Raising the Maldives
That's Hulhumalé—the northern end," says the guide as we fly above the central Maldives. Boats wait for owners and tourists, tree branches wave in the cooling breezes, homes and businesses line the well-planned roads and in the center is the domed Qatar Mosque. No wonder many Maldivians want to move here.


Adapted from a story by Larry Luxner and photographed by Larry Luxner

It's another hot afternoon on the island of Hulhumalé in the Maldives, a group of islands in the Indian Ocean. Work crews lay asphalt for a new street and a loudspeaker atop the golden-domed Qatar Mosque calls Muslims to prayer.

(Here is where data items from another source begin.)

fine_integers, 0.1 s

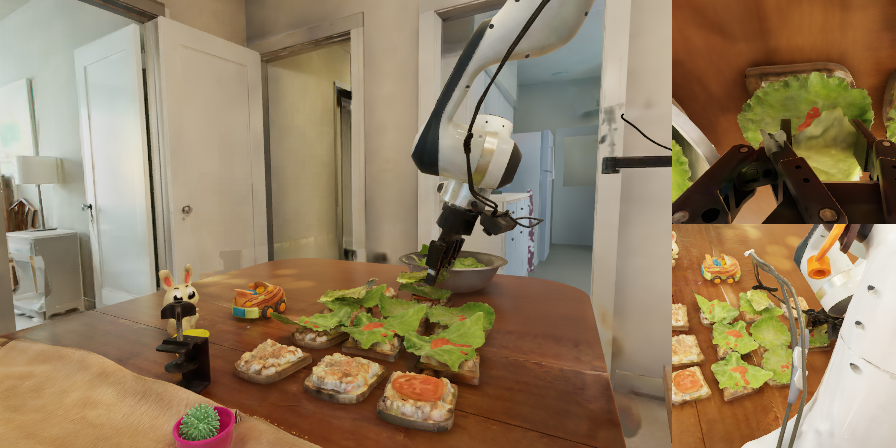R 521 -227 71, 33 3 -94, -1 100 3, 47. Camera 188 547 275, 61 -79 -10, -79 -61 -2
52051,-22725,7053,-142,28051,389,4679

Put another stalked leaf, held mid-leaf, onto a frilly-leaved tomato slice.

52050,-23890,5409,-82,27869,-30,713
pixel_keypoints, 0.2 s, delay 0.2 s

Inside a nearby café, half a dozen men sit in darkness, smoking cigarettes, as they wait for the lights to come back on after a midday power failure.

Despite the annoyance, café owner Abdullah Waseem is clearly upbeat.

Stairway to a diver’s heaven, a resort villa opens to the crystalline Indian Ocean that floats both the Maldives’ tourism economy and the country’s concerns for its future.
"Ready? Then, jump in! The crystal clear waters are a diver's heaven!" This stairway leads from a popular resort in the Maldives.

“I love it here,” says the 41-year-old father of two as he dishes out curried chicken and pours glasses of tea. Born and raised in Addu, at the southern tip of the 768-kilometer (475-mi) Maldive archipelago, he spent most of his life in Malé, the capital city―just across the sea from Hulhumalé. In overcrowded Malé, his family was crammed into a two-room dwelling. Four years ago, he rented a four-room apartment in Hulhumalé and became one of the first of what are now some 5000 permanent residents of this box-shaped, manmade island built from landfill.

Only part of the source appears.